Two of the eight draft handles will always pour Pilsner Urquell and Pacifico Clara. Pilsner Urquell originated in Plzen, Czech Republic; Hoffman chose it as a nod to Pilsen’s roots as a Czech settlement in the late 1800s. Pacifico Clara, a similar style of beer from Mazatlan, Mexico, represents the neighborhood’s shifting cultural identity to a predominantly Mexican one.

The cocktails—there are four—riff on the wedding-day adage: something old, something new, something bitter, something blue. One is a classic drink, one an original and one a low-proof cocktail in the Italian aperitif style, with the ingredients rotating by season. The fourth, The Blue Island, is the house cocktail. It will always be a fizzy pisco cocktail in some form, and it will always be blue.

The rest of the menu offers a rotating selection of canned and draft beers featuring macrobrews as well as craft beers from Chicago’s Off Color, Hopewell, Marz and Whiner breweries.

There is no food menu, but guests are welcome to bring food from the neighborhood’s many restaurants.

Team

The Middletons live in Bridgeport. Their metal fabrication company in Pilsen, Wayward Machine Co., is known for its hand-crafted designs featured in other Chicago restaurants and bars. Heisner is an artist, designer and owner of Hue Inc. and Heisler Hospitality, which oversees such restaurants as Bad Hunter and Estereo, among the places where Wayward’s work can be seen. A Little Village resident, Heisner also co-owns Pleasant House Pub in Pilsen.

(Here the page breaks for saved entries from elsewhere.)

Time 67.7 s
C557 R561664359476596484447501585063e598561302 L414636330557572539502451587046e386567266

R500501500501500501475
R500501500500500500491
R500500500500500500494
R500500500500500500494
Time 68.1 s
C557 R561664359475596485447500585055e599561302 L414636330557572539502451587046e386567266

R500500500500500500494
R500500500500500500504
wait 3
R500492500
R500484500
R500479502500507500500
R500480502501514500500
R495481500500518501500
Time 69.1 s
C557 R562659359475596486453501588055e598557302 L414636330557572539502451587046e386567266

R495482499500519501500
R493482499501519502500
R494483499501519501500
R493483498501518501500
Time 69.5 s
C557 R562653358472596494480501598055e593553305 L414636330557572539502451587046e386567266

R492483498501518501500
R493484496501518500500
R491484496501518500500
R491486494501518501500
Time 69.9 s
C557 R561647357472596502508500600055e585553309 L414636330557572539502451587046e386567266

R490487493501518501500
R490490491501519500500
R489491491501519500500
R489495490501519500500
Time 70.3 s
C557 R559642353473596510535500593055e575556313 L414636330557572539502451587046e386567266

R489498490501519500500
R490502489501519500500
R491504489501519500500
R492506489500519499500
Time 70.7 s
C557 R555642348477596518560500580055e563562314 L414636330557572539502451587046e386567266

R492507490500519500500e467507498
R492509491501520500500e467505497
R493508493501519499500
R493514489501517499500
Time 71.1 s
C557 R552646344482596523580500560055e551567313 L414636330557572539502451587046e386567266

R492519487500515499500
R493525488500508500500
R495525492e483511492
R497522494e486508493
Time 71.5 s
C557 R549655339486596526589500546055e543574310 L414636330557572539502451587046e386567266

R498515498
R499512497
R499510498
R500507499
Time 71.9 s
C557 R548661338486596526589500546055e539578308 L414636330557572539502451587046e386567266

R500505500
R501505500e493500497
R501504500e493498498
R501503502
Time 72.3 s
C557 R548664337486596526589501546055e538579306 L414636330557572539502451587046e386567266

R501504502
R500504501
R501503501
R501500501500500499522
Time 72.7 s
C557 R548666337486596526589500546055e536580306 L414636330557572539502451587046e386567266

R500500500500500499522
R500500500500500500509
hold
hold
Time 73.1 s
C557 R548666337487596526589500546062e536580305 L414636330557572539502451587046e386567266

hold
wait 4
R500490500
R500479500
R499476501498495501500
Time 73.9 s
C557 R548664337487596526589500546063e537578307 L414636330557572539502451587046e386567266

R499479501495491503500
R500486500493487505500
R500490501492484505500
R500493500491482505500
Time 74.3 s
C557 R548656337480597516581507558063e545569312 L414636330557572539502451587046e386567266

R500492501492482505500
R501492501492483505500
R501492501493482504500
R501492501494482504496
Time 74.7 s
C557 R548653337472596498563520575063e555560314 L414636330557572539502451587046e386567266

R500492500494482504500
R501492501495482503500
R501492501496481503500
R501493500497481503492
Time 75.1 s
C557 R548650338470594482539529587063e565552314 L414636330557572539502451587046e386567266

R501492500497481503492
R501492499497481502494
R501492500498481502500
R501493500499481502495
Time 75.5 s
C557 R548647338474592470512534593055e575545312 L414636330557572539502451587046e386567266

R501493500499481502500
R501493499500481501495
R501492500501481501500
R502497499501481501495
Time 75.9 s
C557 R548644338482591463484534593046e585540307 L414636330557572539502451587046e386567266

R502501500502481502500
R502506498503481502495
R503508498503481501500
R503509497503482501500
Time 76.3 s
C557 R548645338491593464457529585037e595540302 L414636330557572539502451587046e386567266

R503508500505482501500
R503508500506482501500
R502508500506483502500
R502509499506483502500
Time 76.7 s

Hoffman, who lives in Pilsen, was the shift manager and a constant presence behind the bar at Estereo since shortly after its opening three years ago. Talent Buyer Dan Coleman is a longtime music promoter from Indianapolis now living in Pilsen and the founder of Spirit of ’68 Promotions. Sound Curator Daniel Villarreal-Carrillo is a Pilsen-based drummer, DJ and member of the band Dos Santos.

The Giant Penny Whistle’s name is a reference to scientific experiments from the 1960s that explored the effects of low-frequency sound on the human body.

The tavern will be open daily from 3 p.m. to 2 a.m., and until 3 a.m. on Saturdays.